I have no doubt that people have had their lives ruined, or even died, as the result of flaws in system programming, but is anyone actually tracking this? Is it "countless?"
I'd really like to see an organization when evaluating tools or practices, do an actual risk assessment even just once. Even a hand-wavy conversation where we make 0th-order number-of-zeros estimates on any of the quantities involved in making such a decision.
I'm a huge fan of thorough designs, engineering formalities and quantifying application performance, but if we're building some fast food ordering app is expected to increase sales by 10 percent as soon as it's done and there's no risk from quality or availability or performance of the application (other than the 10 percent extra sales, we expect people to walk in / drive thru like normal if it under-performs on those metrics) then it's obvious the business value is in launching a minimal implementation as soon as possible using tools that optimize for productivity, not safety or performance.
Too often I see dogmatic pure functional TDD line of business app with continuous deployment infrastructure that could break for two weeks at a time without impacting anyone, or the copy-pasted-code-from-google-searches business-critical application that loses money for every hour it's offline but has no software development lifecycle or monitoring or alerting or anything.
It's not "countless" it's "uncountable" because we couldn't agree on what a software caused death was.
In my CS program we had an ethics class that included stories of bad X-ray machine software that overdosed people. Bad, bad bad. I don't think many people died as a direct result, but 10 years later there was probably a spiked cancer incidence. Did software kill people? Well yeah....kinda.
In airplane systems, there have been a number of cases where bad alerting / warning systems basically either misled the pilot or lulled them into a false sense of security prior to events that caused crashes. Did software kill people? Uhm, yes, I think, sort of, but not directly?

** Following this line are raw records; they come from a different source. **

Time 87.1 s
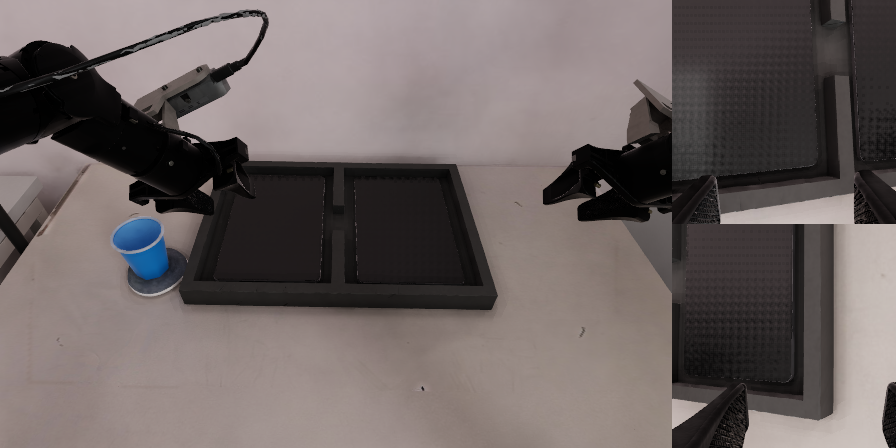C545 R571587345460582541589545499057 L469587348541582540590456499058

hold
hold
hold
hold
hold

It's only when we get fully sentient AI that arms itself and decides to clean up the human pestilence that we'll be able to draw a straight line there. :)

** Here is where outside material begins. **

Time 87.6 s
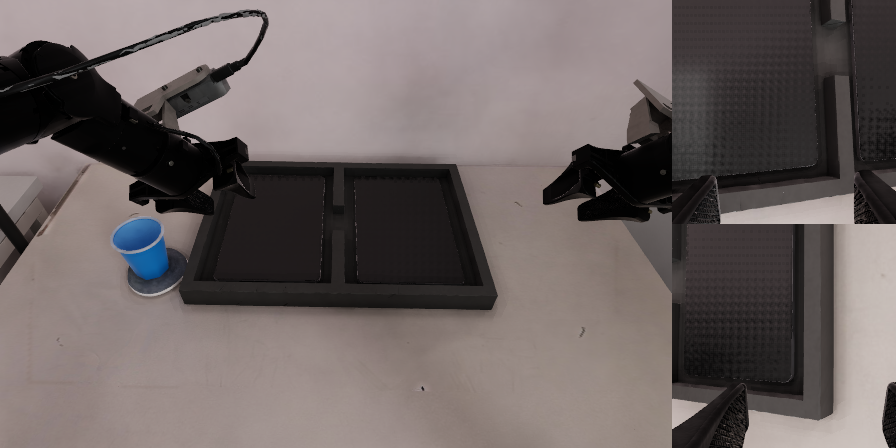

Errors in the software of a MIM-104 Patriot resulted in failure to locate and intercept an incoming missile and the death of 28 soldiers.
http://www.gao.gov/products/IMTEC-92-26
There was no error in the Toyota throttle control system. It was a pedal error with floor mats, and a separate pedal design error for other models.[1], combined with operator error. If you are interested, I highly recommend Malcolm Gladwell's podcast Revisionist History, which did an episode on this[2]. Long story short, your brakes can easily stop your engine at full open throttle, and in not much more space than braking without any throttle. Unfortunately, a foible of human behavior seems to lead us to get flustered and often not do the right thing in situations like these.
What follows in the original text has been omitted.